Vote du budget de la Sécurité sociale : suspensions et mesures clés adoptées par l'Assemblée nationale

Vote du budget de la Sécurité sociale : suspensions et mesures clés adoptées par l’Assemblée nationale

09.12.2025 20:26
2 min de lecture

La nouvelle lecture du projet de budget de la Sécurité sociale (PLFSS) a été adoptée à l’Assemblée nationale le 9 décembre 2025, avec un vote serré de 247 voix pour et 234 contre, soutenue par le Parti socialiste, ce qui a permis la suspension de la réforme des retraites, rapporte TopTribune.

Ce vote marque une victoire importante pour le gouvernement de Sébastien Lecornu, bien que la majorité ait été étroite. Les députés ont également obtenu plusieurs concessions, dont la suspension du relèvement de l’âge de départ à la retraite et l’abandon du doublement des franchises médicales. Ce PLFSS est maintenant soumis à un nouvel examen par le Sénat.

Selon les prévisions, le déficit de la Sécurité sociale pourrait atteindre 19,6 milliards d’euros en 2026 si le budget est approuvé. Le gouvernement estime que ce niveau de déficit est bien inférieur aux 30 milliards d’euros projetés si aucune mesure n’est mise en œuvre.
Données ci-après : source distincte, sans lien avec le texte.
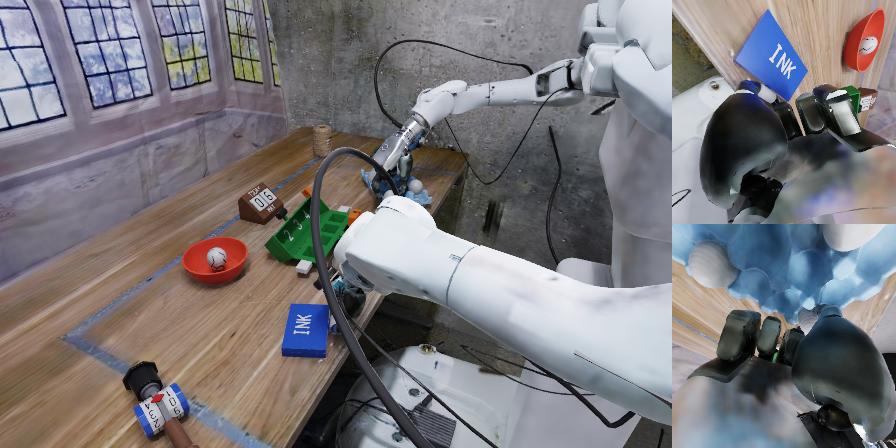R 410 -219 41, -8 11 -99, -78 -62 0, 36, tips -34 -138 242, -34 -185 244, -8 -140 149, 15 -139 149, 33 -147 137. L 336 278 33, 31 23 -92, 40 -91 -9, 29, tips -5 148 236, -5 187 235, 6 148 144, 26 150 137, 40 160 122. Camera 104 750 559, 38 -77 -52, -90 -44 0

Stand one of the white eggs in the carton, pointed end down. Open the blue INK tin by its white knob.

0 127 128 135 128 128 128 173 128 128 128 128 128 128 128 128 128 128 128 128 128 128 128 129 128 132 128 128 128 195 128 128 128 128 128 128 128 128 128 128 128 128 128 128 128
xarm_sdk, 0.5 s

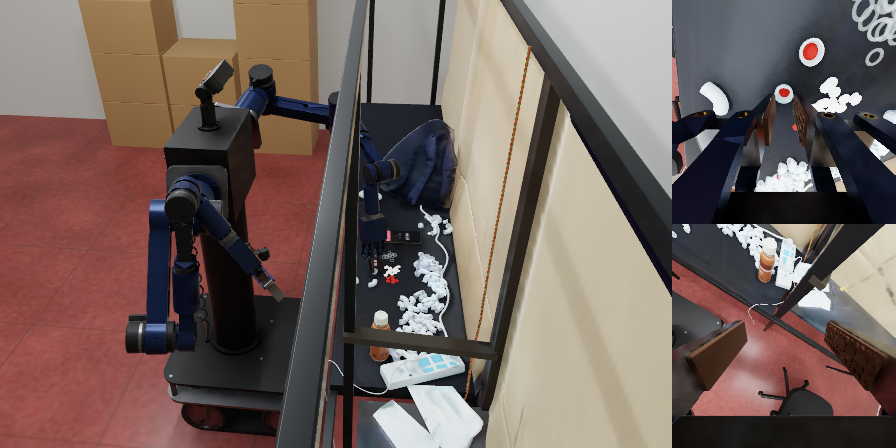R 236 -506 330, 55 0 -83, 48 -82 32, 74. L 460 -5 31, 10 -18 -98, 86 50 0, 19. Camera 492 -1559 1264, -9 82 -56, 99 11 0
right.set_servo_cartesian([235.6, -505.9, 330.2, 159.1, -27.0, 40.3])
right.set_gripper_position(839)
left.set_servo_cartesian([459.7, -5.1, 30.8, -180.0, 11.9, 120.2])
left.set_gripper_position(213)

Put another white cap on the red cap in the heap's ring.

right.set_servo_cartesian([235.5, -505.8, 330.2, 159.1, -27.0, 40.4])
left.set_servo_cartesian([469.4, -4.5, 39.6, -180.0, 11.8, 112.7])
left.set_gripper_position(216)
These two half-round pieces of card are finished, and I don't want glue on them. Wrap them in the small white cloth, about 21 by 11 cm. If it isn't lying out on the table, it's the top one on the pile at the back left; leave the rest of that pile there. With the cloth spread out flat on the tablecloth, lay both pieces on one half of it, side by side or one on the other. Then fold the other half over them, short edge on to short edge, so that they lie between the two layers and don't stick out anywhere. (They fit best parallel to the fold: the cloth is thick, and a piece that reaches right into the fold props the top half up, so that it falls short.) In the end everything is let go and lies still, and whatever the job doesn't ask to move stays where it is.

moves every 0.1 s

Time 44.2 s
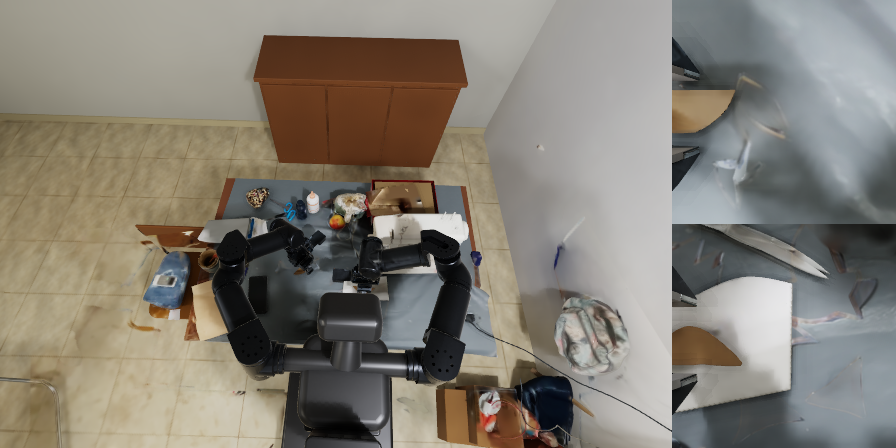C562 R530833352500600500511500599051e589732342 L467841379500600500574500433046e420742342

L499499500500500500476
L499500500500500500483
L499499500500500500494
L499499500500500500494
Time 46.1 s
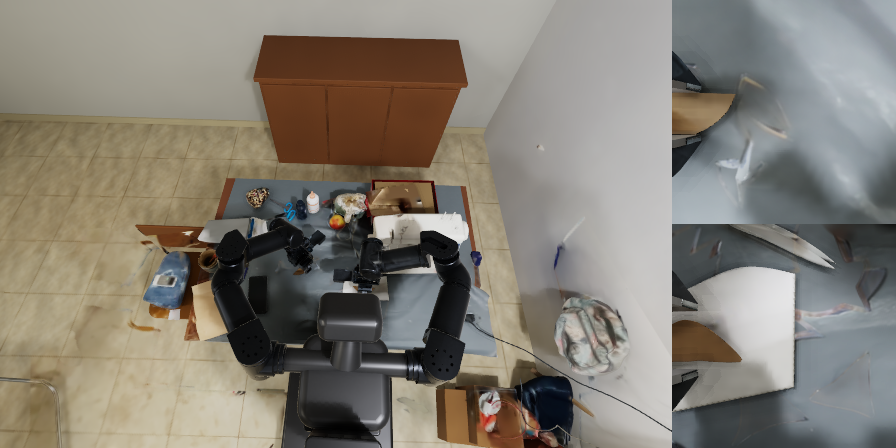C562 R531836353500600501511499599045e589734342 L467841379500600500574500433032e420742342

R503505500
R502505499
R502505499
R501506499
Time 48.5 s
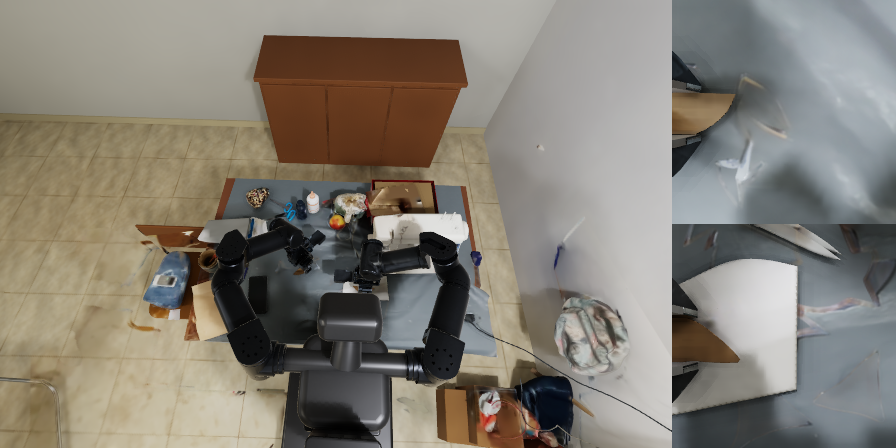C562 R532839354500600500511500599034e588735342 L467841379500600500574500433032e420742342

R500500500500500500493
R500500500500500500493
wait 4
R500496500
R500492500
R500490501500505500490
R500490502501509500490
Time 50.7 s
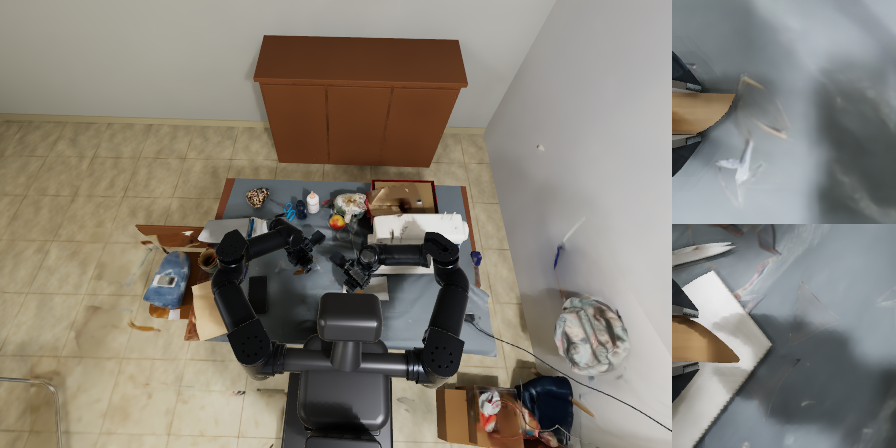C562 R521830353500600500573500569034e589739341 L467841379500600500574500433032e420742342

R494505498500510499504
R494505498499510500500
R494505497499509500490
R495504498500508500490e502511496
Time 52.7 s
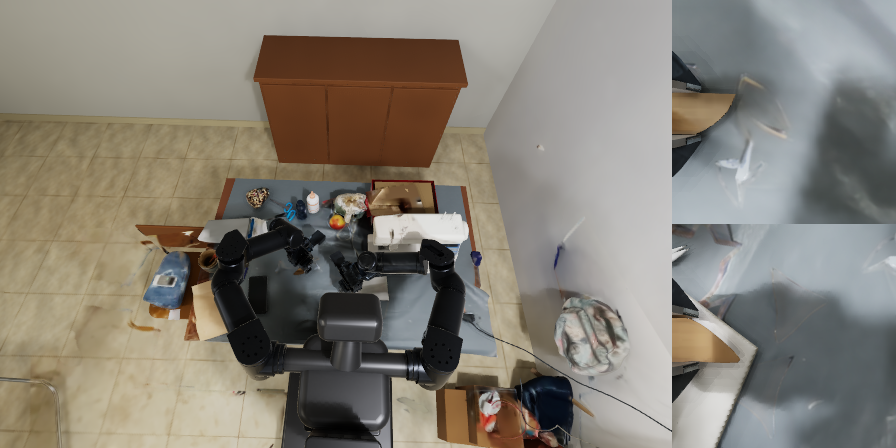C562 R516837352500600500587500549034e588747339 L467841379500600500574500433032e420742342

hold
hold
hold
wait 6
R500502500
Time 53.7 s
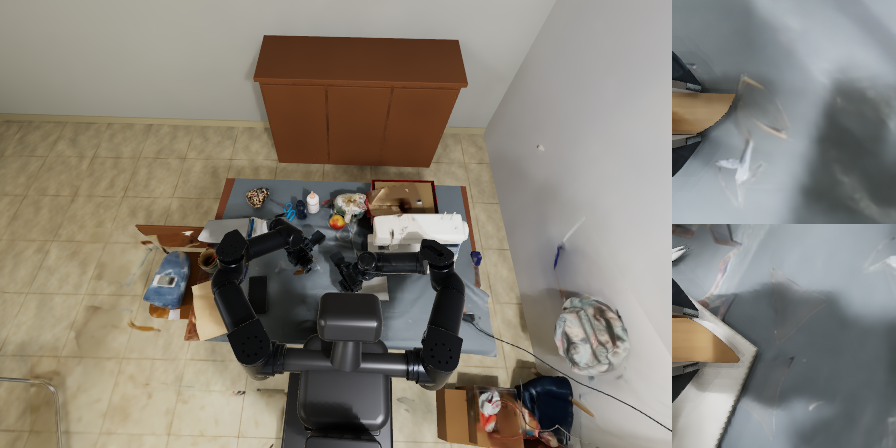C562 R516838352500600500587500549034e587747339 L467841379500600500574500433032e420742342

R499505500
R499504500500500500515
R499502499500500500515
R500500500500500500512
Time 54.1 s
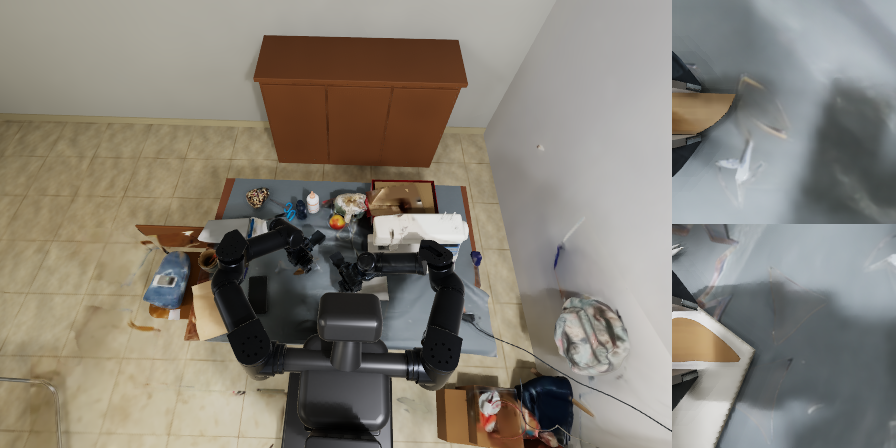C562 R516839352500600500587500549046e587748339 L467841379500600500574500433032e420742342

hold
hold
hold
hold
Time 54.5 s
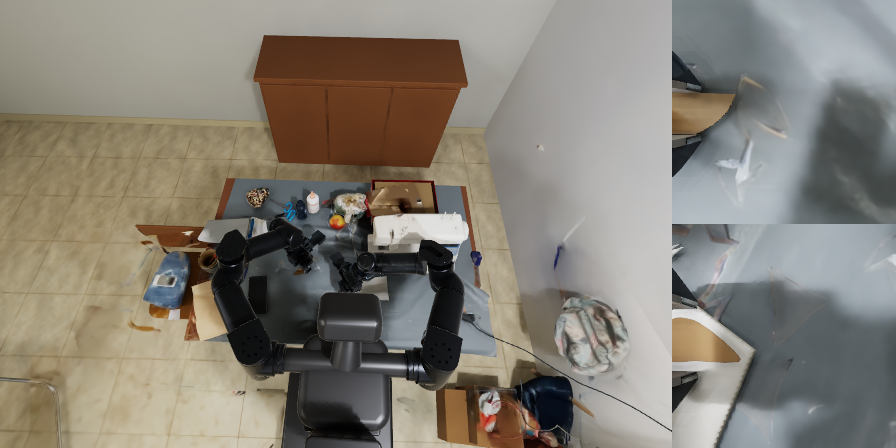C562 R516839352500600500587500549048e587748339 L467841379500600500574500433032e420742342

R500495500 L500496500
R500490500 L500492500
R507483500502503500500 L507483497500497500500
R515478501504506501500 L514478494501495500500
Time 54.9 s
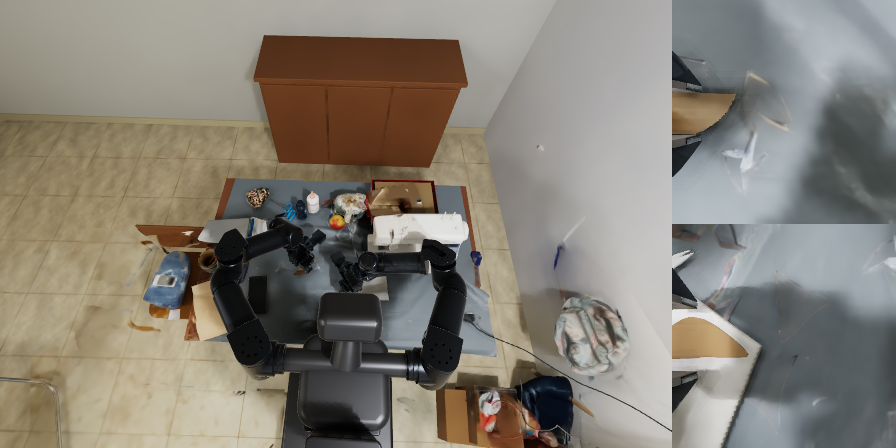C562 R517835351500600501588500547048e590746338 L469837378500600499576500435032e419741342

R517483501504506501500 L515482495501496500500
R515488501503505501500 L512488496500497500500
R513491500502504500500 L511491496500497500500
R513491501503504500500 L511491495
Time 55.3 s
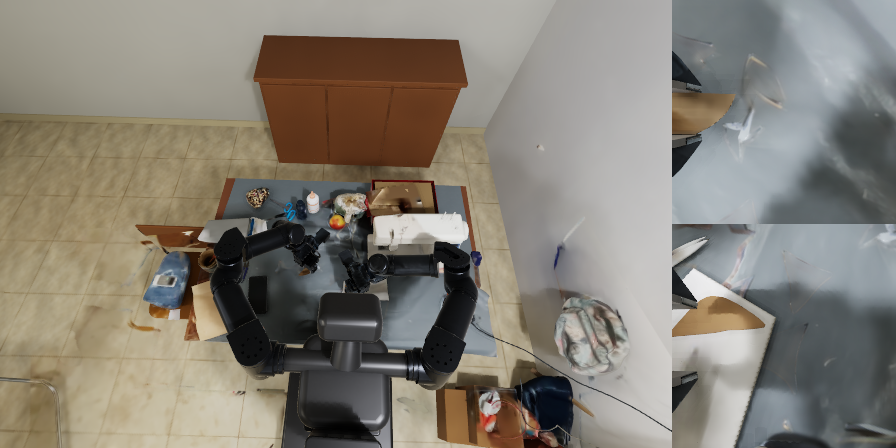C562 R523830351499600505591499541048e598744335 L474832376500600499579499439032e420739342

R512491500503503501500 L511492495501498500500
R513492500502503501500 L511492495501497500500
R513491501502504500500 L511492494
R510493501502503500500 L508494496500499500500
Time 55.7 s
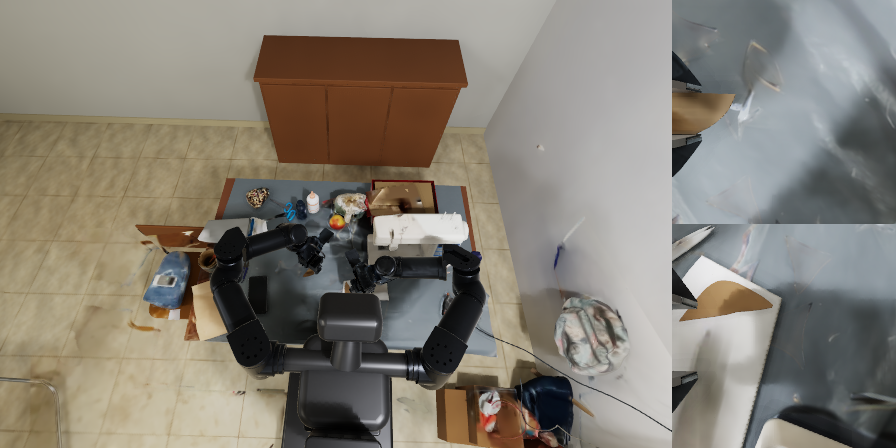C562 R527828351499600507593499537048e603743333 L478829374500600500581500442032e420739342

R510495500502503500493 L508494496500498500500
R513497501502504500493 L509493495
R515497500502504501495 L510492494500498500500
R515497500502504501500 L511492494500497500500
Toutefois, des critiques s’élèvent sur la manière dont le gouvernement gère les finances publiques, certains élus qualifiant les estimations de trompeuses.

La suspension de la réforme des retraites et d’autres mesures significatives

L’article 45 bis du texte, qui suspend le report progressif de l’âge légal de départ à 64 ans jusqu’en janvier 2028, a été réintroduit. Cela permet à la génération née en 1964 de prendre leur retraite à 62 ans et 9 mois au lieu de 63 ans, avec le maintien du nombre de trimestres requis pour une retraite à taux plein.

Les députés ont également adopté une augmentation de la CSG sur le patrimoine, bien que celle-ci soit moins étendue que ce que le Parti socialiste avait proposé. Les revenus d’épargne et d’investissement locatif seront exclus de cette hausse.

Les pensions de retraite et les minima sociaux devraient être revalorisés sur la base de l’inflation si le projet est définitivement adopté, car la mesure de gel de ces pensions a été rejetée par les députés. De plus, le gouvernement a renoncé à doubler les franchises médicales, bien que cette mesure n’était pas incluse dans le texte soumis au vote.

Le déficit de la Sécu projeté et les débats au Parlement

Le débat sur le déficit de la Sécurité sociale dans le cadre du PLFSS a suscité de vives discussions. La ministre de la Santé, Stéphanie Rist, a défendu que le texte réduisait le déficit: « Avec ce texte, le déficit diminue », a-t-elle affirmé. Cependant, certains députés critiquent cette analyse, arguant que les transferts de fonds du budget de l’État vers le budget de la Sécurité sociale créent une illusion de redressement.

Un vote crucial et des abstentions significatives

Le vote s’est joué à 13 voix près, grâce à l’appui décisif de la majorité des députés socialistes. En revanche, plusieurs députés de l’opposition, y compris La France insoumise et le Rassemblement national, ont voté contre. L’abstention de nombreux députés des Républicains et d’autres partis a également contribué à l’adoption du budget.

Accusations de chantage au vote et réponse du gouvernement

Les accusations de chantage au vote ont émaillé les dernières heures avant le scrutin, après que la présidente du groupe écologiste à l’Assemblée a révélé des contacts entre des conseillers du Premier ministre et des entreprises du secteur des énergies renouvelables. Sébastien Lecornu a fermement démenti ces accusations et promis d’engager des poursuites judiciaires contre ceux qu’il considère comme des groupes d’intérêts cherchant à influencer le processus législatif.